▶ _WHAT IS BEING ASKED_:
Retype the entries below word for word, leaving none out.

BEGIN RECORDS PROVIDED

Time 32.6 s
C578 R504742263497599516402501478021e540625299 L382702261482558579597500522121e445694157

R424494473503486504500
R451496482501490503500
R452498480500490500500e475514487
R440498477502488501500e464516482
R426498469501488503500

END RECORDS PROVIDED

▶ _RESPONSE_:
Time 32.6 s
C578 R504742263497599516402501478021e540625299 L382702261482558579597500522121e445694157

R424494473503486504500
R451496482501490503500
R452498480500490500500e475514487
R440498477502488501500e464516482
R426498469501488503500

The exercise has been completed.